Federal tax rules on the establishment of health insurance exchanges to make coverage available for Oklahoma residents deprive the state of an “important sovereign choice” by “requiring it to provide federally approved health insurance to all full-time employees — or risk onerous penalties,” according to the filing.

Pruitt, a Republican, sued in January 2011, about 10 months after the president signed into law the Patient Protection and Affordable Care Act that made the acquisition of basic health insurance mandatory for almost all Americans. That part of the law takes effect in 2014.

The U.S. Supreme Court in June upheld most of the federal health care law, including the purchase mandate, which it deemed a valid exercise of Congress’s power to levy taxes.

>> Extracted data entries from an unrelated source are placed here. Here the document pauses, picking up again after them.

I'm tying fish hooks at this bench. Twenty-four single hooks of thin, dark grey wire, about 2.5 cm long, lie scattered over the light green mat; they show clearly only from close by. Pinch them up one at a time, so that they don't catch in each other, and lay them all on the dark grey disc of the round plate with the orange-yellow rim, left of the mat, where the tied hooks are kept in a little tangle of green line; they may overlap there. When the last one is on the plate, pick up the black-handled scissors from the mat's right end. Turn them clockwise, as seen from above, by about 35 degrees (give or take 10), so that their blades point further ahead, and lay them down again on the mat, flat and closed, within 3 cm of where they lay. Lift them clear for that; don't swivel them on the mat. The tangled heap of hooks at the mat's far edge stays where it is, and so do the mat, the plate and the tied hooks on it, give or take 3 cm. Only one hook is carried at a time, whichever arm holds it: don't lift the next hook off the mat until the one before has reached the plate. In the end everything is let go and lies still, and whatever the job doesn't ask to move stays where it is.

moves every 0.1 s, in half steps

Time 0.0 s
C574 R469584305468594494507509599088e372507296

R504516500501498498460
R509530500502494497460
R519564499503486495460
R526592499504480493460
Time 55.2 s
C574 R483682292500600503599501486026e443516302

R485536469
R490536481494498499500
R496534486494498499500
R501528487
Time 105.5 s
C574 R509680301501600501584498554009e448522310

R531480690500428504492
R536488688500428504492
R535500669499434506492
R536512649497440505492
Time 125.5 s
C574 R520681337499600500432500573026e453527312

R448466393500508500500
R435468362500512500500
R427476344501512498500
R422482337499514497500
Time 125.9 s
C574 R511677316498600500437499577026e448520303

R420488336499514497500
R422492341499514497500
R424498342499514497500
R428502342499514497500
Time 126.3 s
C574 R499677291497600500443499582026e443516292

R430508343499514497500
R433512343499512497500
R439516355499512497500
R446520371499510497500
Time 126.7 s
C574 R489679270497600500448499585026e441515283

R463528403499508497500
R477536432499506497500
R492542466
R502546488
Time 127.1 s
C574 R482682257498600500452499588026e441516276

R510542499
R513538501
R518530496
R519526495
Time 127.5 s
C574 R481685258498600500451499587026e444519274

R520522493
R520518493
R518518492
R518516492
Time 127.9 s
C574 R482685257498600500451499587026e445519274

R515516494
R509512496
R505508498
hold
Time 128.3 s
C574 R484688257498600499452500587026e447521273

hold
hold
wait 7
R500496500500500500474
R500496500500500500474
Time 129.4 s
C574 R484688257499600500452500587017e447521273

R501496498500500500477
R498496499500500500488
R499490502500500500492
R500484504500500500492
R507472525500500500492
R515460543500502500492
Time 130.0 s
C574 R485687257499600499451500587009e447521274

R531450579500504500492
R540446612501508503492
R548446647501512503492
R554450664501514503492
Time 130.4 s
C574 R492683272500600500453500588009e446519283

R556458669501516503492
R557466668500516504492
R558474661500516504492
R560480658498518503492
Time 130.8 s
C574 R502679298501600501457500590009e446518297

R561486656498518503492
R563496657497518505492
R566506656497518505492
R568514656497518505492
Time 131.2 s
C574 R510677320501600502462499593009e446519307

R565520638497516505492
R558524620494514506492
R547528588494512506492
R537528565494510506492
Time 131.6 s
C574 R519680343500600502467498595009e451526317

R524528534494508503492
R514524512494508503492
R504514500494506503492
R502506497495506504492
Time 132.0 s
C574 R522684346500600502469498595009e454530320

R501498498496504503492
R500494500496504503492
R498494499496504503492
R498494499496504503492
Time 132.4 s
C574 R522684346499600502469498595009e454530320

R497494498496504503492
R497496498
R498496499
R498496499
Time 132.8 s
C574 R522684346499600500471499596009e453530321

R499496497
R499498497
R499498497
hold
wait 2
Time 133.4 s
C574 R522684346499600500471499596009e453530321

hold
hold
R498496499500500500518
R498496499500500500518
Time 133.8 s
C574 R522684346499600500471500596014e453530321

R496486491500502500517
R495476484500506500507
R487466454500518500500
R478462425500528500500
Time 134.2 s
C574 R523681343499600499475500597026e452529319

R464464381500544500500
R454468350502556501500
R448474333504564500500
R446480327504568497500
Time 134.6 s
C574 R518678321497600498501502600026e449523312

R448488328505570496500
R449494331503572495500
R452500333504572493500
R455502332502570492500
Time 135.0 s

Last month, the U.S. argued the state lacks standing to sue the federal government to deprive its residents of the benefits of the federal law. The Obama administration contended in its filing that, without a health-insurance exchange, about 380,000 Oklahoma residents would forgo tax credits worth an average of $5,000 a person and some large employers that don’t offer qualifying coverage would face tax penalties.

A Justice Department representative didn’t immediately return a call after regular business hours seeking comment on the filing.

The case is State of Oklahoma v. Sebelius, 11-cv-00030, U.S. District Court, Eastern District of Oklahoma (Muskogee).